Леди мэр — страница 51 из 70

— С Лимпопо, что ли? — не сдерживаюсь я. — Где наши спецы по бананам с мулаточками на воле отрываются?

— Да послушайте, вы! Чем я вас-то обидел?

Агриппина Ивановна вперяется в потолок и барабанит заученно:

— Машина была номер 013 АР, цвет такой… рыжий… оранжевый. С самой Италии… называется «фиат», еще прямо как новенький. Колесики как галошки такие, черненькие. Скрипит как седло… новое. Все окошки от солнца темные, а на красном фонарике на заду трещинка. А сколько ему цена будет в валюте, не знаю. Ты сколько платила, Лизавета?

— Агриппина Ивановна, ну хоть ты не лезь.

— Я заберу это…

— Пожалуйста.

Касаткин аккуратно и неспешно складывает вещи в сумку. И эта аккуратность и заботливая неспешность заставляют меня внимательнее присмотреться к этому типу. Тут влезает явно из кухни жующий Серега:

— Есть проблемы, Басаргина?

— А тебе что тут надо, Лыков?

— Что ж ты, Лизавета, со мной летом в молчанку играла? Я ж даже не знал, что у тебя тачка пропала… И квартирантки эти…

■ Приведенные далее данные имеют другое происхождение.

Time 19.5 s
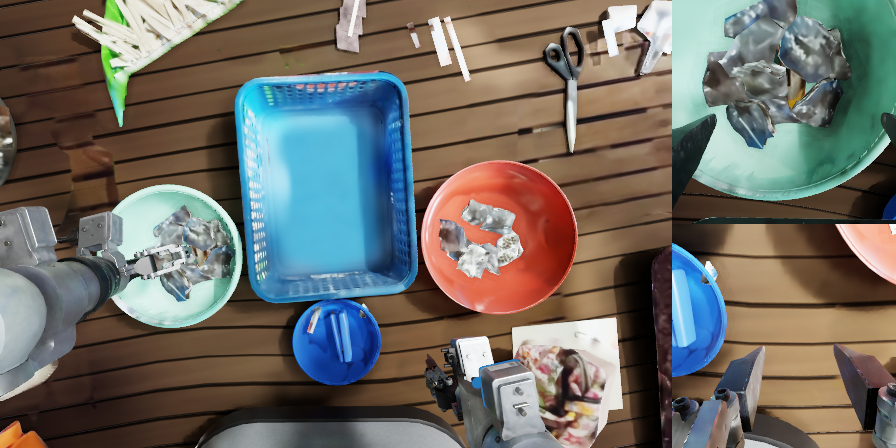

— А кто я тебе была летом, Лыков? Тебе ведь тогда все, что со мной случалось, было до лампочки. Ты на щеколдинскую свору пахал.

— Что значит «пахал»? Было прямое указание от Захара Ильича… содействовать. Ну и много я насодействовал?

— Не очень.

— Ну и не возникай. Я провожу, служба? — берет в руки кое-что из вещей Лыков. — До вокзала.

— Еще чего? Гостиница у вас есть?

— Даже так?

— Даже так.

Касаткин уходит от нас угрюмо и молча. Лыков тоже только кивает.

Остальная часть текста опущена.